O que pensam os especialistas

>>"Como um guarda vai parar um assalto com spray de pimenta?"

O Estado de S.Paulo

27 de setembro de 2009 | 03h09

CARLOS AUGUSTO SOUSA SILVA

ESPECIALISTA EM SEG. PÚBLICA E PRES. DO SINDGUARDAS-SP

Desarmar a GCM significa comprometer a segurança da população. Ainda mais em São Paulo, um município extremamente violento. É importante ressaltar que qualquer profissional precisa se sentir seguro para estar apto a defender o cidadão. A Secretaria de Segurança Urbana diz que a redução do uso de armas letais vai diminuir os acidentes decorrentes de ações policiais malsucedidas. No entanto, nos 23 anos da GCM, menos de 23 pessoas foram lesadas. A taxa de letalidade é baixíssima. E por que não desarmar o efetivo da Polícia Militar, que tem registros mais altos que os nossos? Fica claro que a secretaria tomou a decisão com base na emoção, numa resposta rápida à sociedade que viu vítimas inocentes serem penalizadas por erros policiais. Contudo, não é desarmando o efetivo da GCM que essas questões serão resolvidas. Como um guarda vai intervir num assalto com spray de pimenta? É ilusão acreditar que a segurança possa ser feita sem armas letais. Vamos à Justiça para que nenhum guarda seja exposto à criminalidade de São Paulo sem estar equipado para se defender.
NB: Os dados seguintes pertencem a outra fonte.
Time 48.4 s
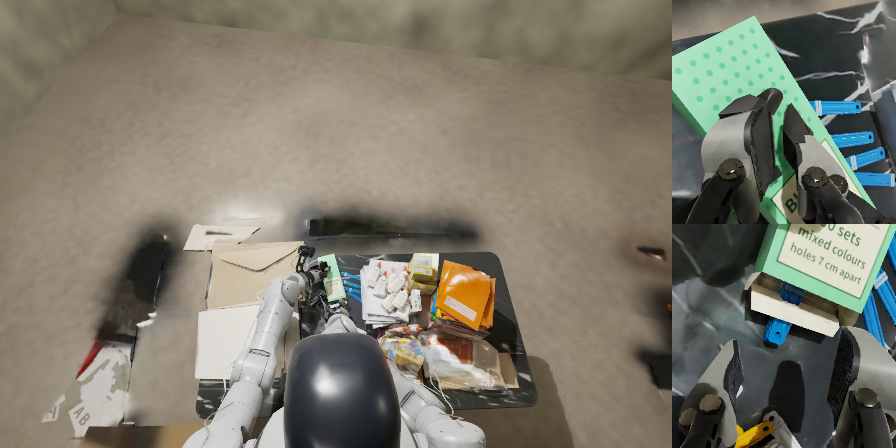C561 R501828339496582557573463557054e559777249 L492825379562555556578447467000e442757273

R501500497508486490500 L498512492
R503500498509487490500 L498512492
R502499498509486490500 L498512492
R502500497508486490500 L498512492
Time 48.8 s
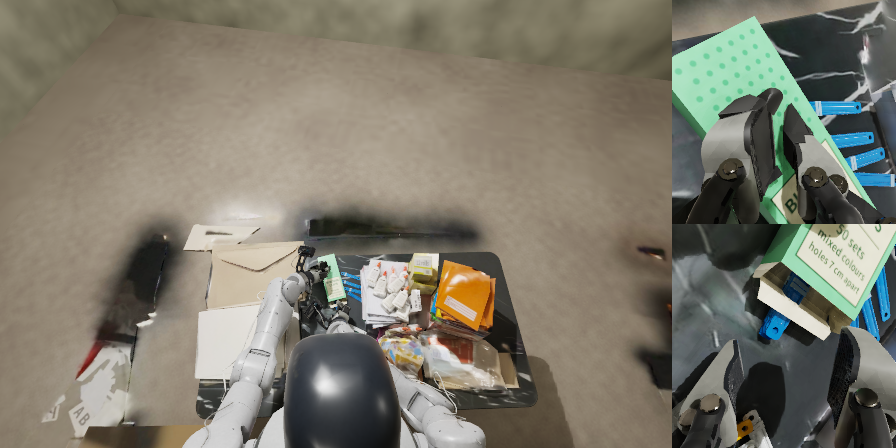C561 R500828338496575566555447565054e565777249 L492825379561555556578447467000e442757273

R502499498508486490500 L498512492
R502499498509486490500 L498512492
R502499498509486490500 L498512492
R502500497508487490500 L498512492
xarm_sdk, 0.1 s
>>"O uso de armas de fogo não garante proteção alguma"

DENIS MIZNE

DIRETOR EXECUTIVO DO INSTITUTO SOU DA PAZ

A maior parte do contingente da GCM atua em escolas, parques, praças e ruas do centro da cidade. A vocação fundamental da Guarda Civil é executar o policiamento comunitário. Ela faz patrulhamento a pé, conversa com comerciantes e moradores, dá orientações quanto ao uso do espaço público. Nesse sentido, a utilização generalizada de armas de fogo coloca em risco tanto os profissionais de segurança quanto a população. Ainda que um caso de violência grave ocorra, o uso de armas letais geraria, na melhor das hipóteses, pânico. Na pior, vítimas inocentes. É preciso transformar a ideia de que o uso de armas de fogo significa proteção. Garantir segurança por meio da força e do combate não é o melhor caminho. O sucesso da GCM está no seu potencial para ações comunitárias. Vale lembrar que 50% do efetivo continuará armado e que podemos contar com o apoio da Polícia Militar - com contingente quase seis vezes maior - para fazer o enfrentamento, quando necessário. A redução do número de armas da GCM nos deixará mais seguros.